Igreja de Santa Maria e Torre do Relógio, ambas com vestígios árabes

No fresco primaveril, sabe bem subir ao Largo dos Santos Próculo e Hilarião, que funcionou como praça de jorna, onde, manhã cedo, vinham os capatazes escolher os trabalhadores para o dia na lavoura. Descobrir os vestígios árabes na Igreja de Santa Maria e na Torre do Relógio, à sombra de uma oliveira centenária na esplanada de uma das casas de artesanato de Gertrudes Penúria, com a porta de pedra em forma de ogiva. Ali ao lado, a Torre de Menagem destruída durante a Guerra da Sucessão Espanhola, no século XVIII, parece uma obra de arte, com a enorme pedra empoleirada na muralha. Serpa é uma terra antiga, «tão fértil e próspera que houve um período em que aqui se cunhava moeda», conta Rui Charraz, funcionário camarário. Ao cimo da muralha chega o odor intenso a flor de laranjeira. No bairro árabe, casas térreas brancas de cal acolhem trabalhadores asiáticos ao serviço das culturas intensivas. «Nos tempos da ditadura, as chaminés de escuta, abertas por dentro, eram usadas para ouvir as conversas», aponta Teresa.

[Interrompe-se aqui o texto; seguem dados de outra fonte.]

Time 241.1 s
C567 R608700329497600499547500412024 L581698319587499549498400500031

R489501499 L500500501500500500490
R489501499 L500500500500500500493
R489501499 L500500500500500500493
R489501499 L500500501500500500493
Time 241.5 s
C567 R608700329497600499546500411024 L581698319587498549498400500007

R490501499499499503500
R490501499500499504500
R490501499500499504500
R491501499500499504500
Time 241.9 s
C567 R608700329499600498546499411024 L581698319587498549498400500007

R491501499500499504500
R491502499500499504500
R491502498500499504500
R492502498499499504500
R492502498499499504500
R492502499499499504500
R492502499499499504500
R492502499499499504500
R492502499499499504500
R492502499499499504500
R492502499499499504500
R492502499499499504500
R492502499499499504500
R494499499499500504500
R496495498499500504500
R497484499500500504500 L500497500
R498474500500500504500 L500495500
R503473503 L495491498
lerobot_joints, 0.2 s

Torre de Menagem destruída durante a Guerra da Sucessão Espanhola, no século XVIII

Integrado nas muralhas, entre a Porta de Beja e a Porta Nova, ergue-se, imponente, o Palácio Ficalho, do século XVII, uma das mais importantes casas senhoriais do Alentejo, propriedade da família Mello. Impressiona o aqueduto de 19 arcos mandado construir no século XVII para abastecer o palácio e, lá dentro, a arquitetura chã, com o pé direito de nove metros. O palácio marcou o Alentejo latifundiário, apoiou os liberais na Guerra Civil Portuguesa, recebeu Eça de Queiroz e Sophia de Mello Breyner, membros da família. A atual proprietária, Matilde Mello, recorda as brincadeiras com as bicicletas na tijoleira nua da sala e as histórias do trisavô de capote à lareira na casa impossível de aquecer no inverno. «Queremos que a casa permaneça na família, mas possa ser partilhada», diz Matilde. É ela quem conduz os visitantes, no projeto com as duas filhas que abre, finalmente, o palácio à comunidade. Ali já decorreram eventos, em breve será possível pernoitar.

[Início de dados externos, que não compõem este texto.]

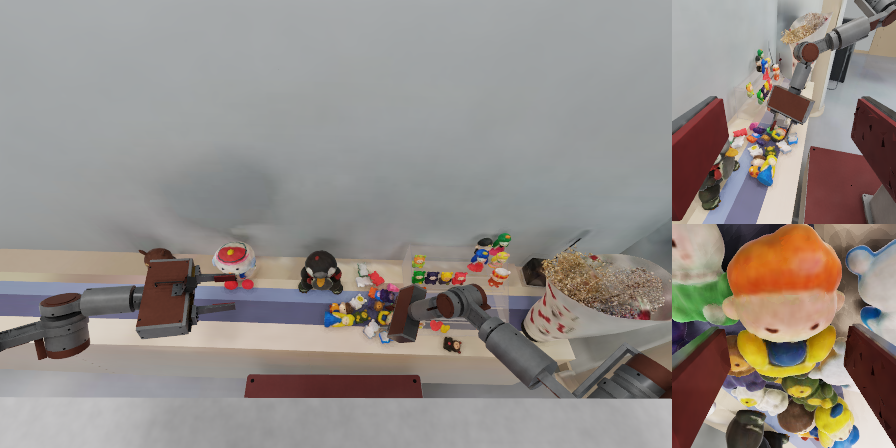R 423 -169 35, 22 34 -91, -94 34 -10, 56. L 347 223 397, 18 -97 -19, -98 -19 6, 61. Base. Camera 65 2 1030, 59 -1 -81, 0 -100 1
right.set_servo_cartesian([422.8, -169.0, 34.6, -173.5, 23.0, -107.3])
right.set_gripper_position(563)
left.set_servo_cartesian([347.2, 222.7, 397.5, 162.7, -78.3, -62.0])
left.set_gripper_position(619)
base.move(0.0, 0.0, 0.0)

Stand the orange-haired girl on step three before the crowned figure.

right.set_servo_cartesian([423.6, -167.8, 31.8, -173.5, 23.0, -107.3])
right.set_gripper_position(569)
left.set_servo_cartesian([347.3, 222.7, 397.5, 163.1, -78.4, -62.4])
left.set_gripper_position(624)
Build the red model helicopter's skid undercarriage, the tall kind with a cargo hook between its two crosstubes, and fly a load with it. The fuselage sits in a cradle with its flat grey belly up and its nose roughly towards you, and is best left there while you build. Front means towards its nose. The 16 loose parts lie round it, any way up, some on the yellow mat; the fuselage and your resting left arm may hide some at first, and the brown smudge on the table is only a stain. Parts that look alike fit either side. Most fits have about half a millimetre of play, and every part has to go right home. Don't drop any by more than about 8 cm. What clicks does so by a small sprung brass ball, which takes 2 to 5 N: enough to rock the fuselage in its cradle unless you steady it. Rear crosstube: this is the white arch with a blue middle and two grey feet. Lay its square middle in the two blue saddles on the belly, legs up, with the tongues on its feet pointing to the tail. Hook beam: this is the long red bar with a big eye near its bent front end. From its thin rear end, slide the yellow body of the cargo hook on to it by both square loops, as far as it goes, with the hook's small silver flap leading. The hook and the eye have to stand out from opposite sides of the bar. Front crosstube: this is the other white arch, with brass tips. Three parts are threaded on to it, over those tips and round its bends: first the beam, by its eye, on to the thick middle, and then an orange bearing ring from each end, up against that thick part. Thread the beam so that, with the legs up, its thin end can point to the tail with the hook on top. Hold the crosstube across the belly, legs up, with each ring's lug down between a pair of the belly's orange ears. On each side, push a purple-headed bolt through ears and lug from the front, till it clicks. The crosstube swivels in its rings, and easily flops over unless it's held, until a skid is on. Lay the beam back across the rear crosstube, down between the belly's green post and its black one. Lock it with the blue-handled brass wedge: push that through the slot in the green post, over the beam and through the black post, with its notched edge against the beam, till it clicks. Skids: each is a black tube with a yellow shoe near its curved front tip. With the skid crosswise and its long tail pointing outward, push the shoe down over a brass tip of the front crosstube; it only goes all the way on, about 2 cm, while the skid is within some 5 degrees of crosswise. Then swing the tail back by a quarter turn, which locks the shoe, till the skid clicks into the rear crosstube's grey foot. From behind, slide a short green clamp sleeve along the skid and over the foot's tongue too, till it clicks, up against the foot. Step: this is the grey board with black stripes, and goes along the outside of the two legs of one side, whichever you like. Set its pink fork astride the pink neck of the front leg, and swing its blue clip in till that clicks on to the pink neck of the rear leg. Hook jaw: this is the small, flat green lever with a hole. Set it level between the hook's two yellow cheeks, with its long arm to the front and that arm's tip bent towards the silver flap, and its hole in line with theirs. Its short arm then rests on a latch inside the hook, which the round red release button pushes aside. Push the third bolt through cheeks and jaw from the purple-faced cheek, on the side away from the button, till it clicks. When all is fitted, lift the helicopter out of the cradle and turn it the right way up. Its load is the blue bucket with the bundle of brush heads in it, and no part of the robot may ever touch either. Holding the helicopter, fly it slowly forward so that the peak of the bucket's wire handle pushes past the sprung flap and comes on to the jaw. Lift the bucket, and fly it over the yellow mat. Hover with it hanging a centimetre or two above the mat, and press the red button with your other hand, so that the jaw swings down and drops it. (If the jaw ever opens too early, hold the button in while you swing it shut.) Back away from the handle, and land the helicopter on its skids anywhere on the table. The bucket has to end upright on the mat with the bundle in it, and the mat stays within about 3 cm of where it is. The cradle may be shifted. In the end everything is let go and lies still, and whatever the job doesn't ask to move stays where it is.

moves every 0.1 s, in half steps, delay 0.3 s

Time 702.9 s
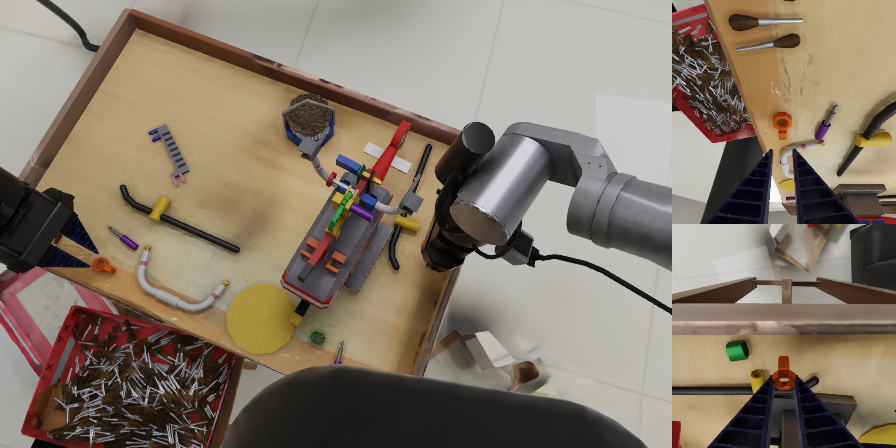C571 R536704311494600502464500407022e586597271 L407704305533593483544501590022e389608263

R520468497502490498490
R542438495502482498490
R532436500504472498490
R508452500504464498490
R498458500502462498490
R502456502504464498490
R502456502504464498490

Sala principal do Palácio Ficalho, de linhas simples e um impressionante pé direito de nove metros

No centro histórico de Serpa, num convento do século XVI, funciona o único Museu do Relógio da Península Ibérica, um dos poucos do mundo. Tudo começou com uma herança de três relógios de bolso que António Tavares d’Almeida transformou, por paixão, numa coleção de 2.900 relógios. O mais antigo é de 1630, o mais recente tem um mês. Há relógios de parede, mesa, bolso, pulso, anel, escrava, sol, azeite e vela, tudo relojoaria mecânica. O tique-taque incessante intercala com badaladas pontuais e a voz entusiasta de Eugénio Tavares d’Almeida. O diretor e conservador do museu herdou do pai o gosto pelo colecionismo e continua a resgatar «relógios com histórias diferenciadoras», como a do relojoeiro Roskopf, que deu origem ao termo depreciativo ainda hoje usado.

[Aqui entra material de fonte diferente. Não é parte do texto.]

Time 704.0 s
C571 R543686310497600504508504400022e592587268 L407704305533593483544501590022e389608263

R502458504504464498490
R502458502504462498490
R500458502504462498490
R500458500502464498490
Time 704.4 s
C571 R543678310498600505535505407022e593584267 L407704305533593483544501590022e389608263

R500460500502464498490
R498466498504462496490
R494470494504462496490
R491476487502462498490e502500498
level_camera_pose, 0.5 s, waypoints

Moinho da Misericórdia, no leito do Guadiana. O rio faz parte da vida dos serpenses

O fim da tarde convida a uma pausa entre as sombras do jardim municipal ou na Cervejaria Lebrinha, onde se bebe «a melhor cerveja do país», como é conhecida. Não faltam restaurantes onde provar os pratos típicos, à base de pão: ensopado de borrego, migas com carne de porco, açorda, gaspacho, tomatada com ovos, caldo de cação e de peixe da ribeira. O Guadiana está ali a quatro quilómetros. O rio sempre fez parte da vida de quem lá mora, ainda hoje há quem vá «passar o dia ao rio». Ao Moinho da Misericórdia chega-se por um caminho de terra, à direita na estrada de São Brás. As searas estão polvilhadas de papoilas, tojo e esteva, a flora original da serra. Ovelhas pastam sob as azinheiras, uma manada de vacas inquieta-se à passagem do carro. A água corre ligeira, liberta frescura e calma. Esconde-se o sol numa bola de fogo, surge no céu uma lua muito cheia. Aqui e ali, montes alentejanos muito brancos pontuam a paisagem.